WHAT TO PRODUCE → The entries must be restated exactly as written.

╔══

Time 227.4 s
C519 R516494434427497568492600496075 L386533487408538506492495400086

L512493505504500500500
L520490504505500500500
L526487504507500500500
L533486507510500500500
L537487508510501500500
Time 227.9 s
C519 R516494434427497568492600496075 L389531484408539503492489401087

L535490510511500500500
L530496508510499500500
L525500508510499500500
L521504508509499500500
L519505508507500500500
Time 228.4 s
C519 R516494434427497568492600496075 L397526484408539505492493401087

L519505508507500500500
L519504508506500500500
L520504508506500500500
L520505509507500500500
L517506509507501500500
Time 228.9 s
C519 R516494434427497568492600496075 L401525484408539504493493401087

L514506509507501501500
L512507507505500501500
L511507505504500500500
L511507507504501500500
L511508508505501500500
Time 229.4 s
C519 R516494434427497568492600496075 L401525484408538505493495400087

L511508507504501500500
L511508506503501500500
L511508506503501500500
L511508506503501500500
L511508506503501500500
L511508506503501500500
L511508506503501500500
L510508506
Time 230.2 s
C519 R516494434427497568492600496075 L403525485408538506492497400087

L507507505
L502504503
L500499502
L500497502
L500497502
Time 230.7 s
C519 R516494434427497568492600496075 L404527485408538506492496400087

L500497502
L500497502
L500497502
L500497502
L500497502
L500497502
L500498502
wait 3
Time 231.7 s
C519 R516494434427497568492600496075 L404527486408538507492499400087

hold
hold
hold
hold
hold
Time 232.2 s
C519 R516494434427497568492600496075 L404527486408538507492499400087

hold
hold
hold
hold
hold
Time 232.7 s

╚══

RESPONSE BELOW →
Time 227.4 s
C519 R516494434427497568492600496075 L386533487408538506492495400086

L512493505504500500500
L520490504505500500500
L526487504507500500500
L533486507510500500500
L537487508510501500500
Time 227.9 s
C519 R516494434427497568492600496075 L389531484408539503492489401087

L535490510511500500500
L530496508510499500500
L525500508510499500500
L521504508509499500500
L519505508507500500500
Time 228.4 s
C519 R516494434427497568492600496075 L397526484408539505492493401087

L519505508507500500500
L519504508506500500500
L520504508506500500500
L520505509507500500500
L517506509507501500500
Time 228.9 s
C519 R516494434427497568492600496075 L401525484408539504493493401087

L514506509507501501500
L512507507505500501500
L511507505504500500500
L511507507504501500500
L511508508505501500500
Time 229.4 s
C519 R516494434427497568492600496075 L401525484408538505493495400087

L511508507504501500500
L511508506503501500500
L511508506503501500500
L511508506503501500500
L511508506503501500500
L511508506503501500500
L511508506503501500500
L510508506
Time 230.2 s
C519 R516494434427497568492600496075 L403525485408538506492497400087

L507507505
L502504503
L500499502
L500497502
L500497502
Time 230.7 s
C519 R516494434427497568492600496075 L404527485408538506492496400087

L500497502
L500497502
L500497502
L500497502
L500497502
L500497502
L500498502
wait 3
Time 231.7 s
C519 R516494434427497568492600496075 L404527486408538507492499400087

hold
hold
hold
hold
hold
Time 232.2 s
C519 R516494434427497568492600496075 L404527486408538507492499400087

hold
hold
hold
hold
hold
Time 232.7 s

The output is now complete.